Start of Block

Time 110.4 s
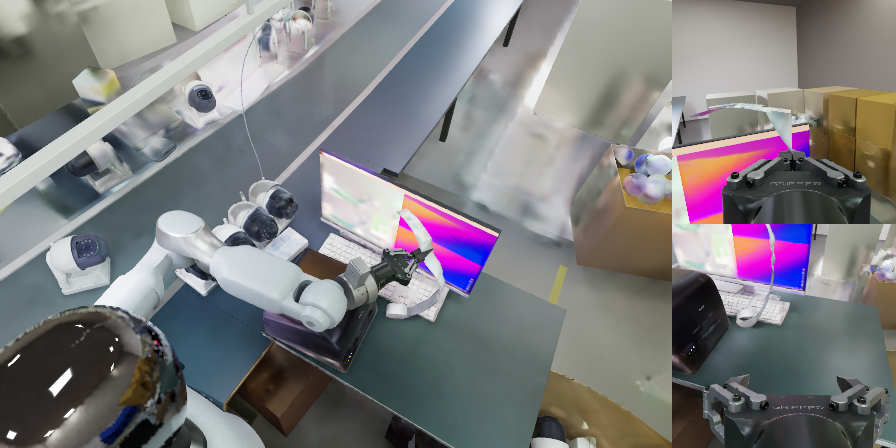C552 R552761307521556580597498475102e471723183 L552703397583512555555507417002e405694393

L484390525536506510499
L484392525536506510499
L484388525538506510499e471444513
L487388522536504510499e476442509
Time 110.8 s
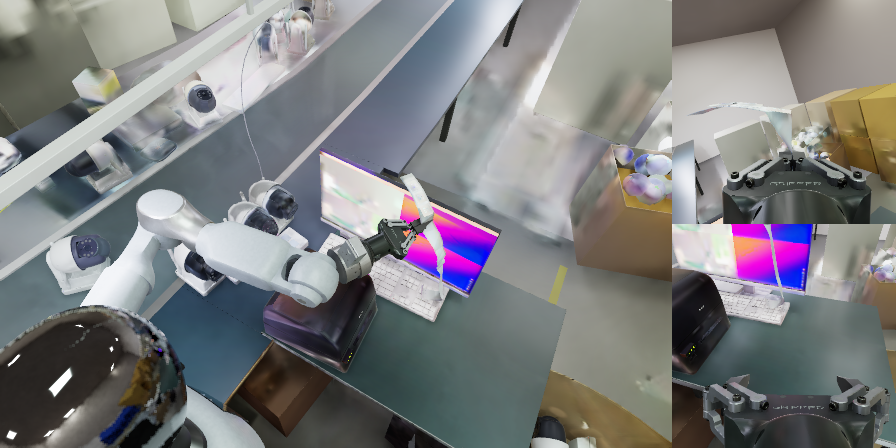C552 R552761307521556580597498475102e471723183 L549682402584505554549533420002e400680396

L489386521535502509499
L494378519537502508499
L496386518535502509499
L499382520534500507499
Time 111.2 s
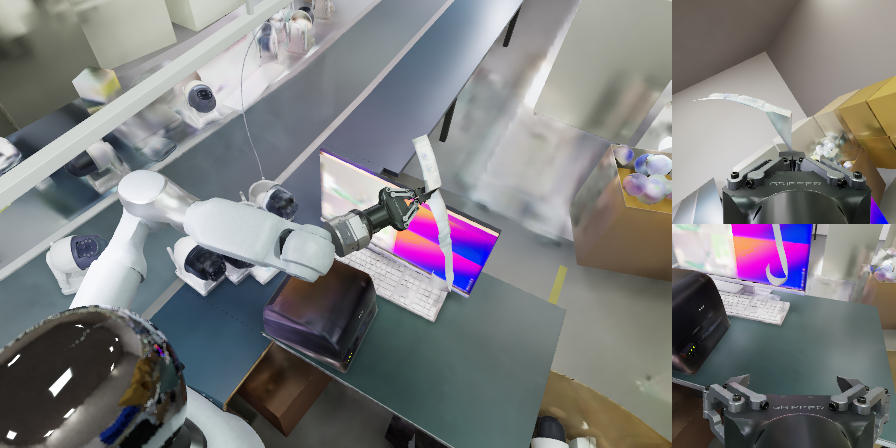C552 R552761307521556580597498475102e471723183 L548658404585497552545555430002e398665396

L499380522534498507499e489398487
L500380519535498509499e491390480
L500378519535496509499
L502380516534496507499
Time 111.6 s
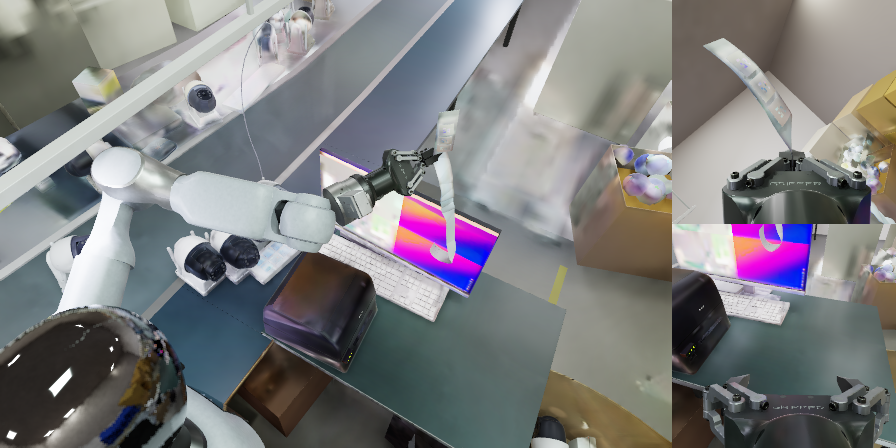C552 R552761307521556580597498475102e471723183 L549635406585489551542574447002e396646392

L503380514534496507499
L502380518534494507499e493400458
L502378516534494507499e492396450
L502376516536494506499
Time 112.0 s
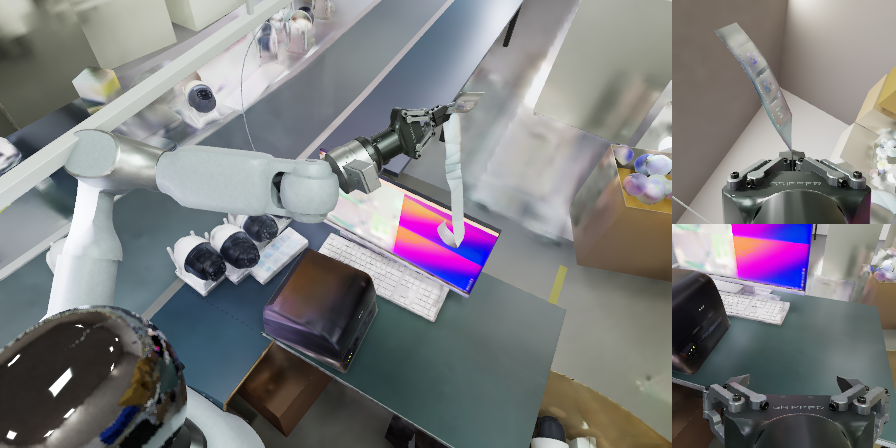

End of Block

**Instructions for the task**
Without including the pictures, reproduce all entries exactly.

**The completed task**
Time 110.4 s
C552 R552761307521556580597498475102e471723183 L552703397583512555555507417002e405694393

L484390525536506510499
L484392525536506510499
L484388525538506510499e471444513
L487388522536504510499e476442509
Time 110.8 s
C552 R552761307521556580597498475102e471723183 L549682402584505554549533420002e400680396

L489386521535502509499
L494378519537502508499
L496386518535502509499
L499382520534500507499
Time 111.2 s
C552 R552761307521556580597498475102e471723183 L548658404585497552545555430002e398665396

L499380522534498507499e489398487
L500380519535498509499e491390480
L500378519535496509499
L502380516534496507499
Time 111.6 s
C552 R552761307521556580597498475102e471723183 L549635406585489551542574447002e396646392

L503380514534496507499
L502380518534494507499e493400458
L502378516534494507499e492396450
L502376516536494506499
Time 112.0 s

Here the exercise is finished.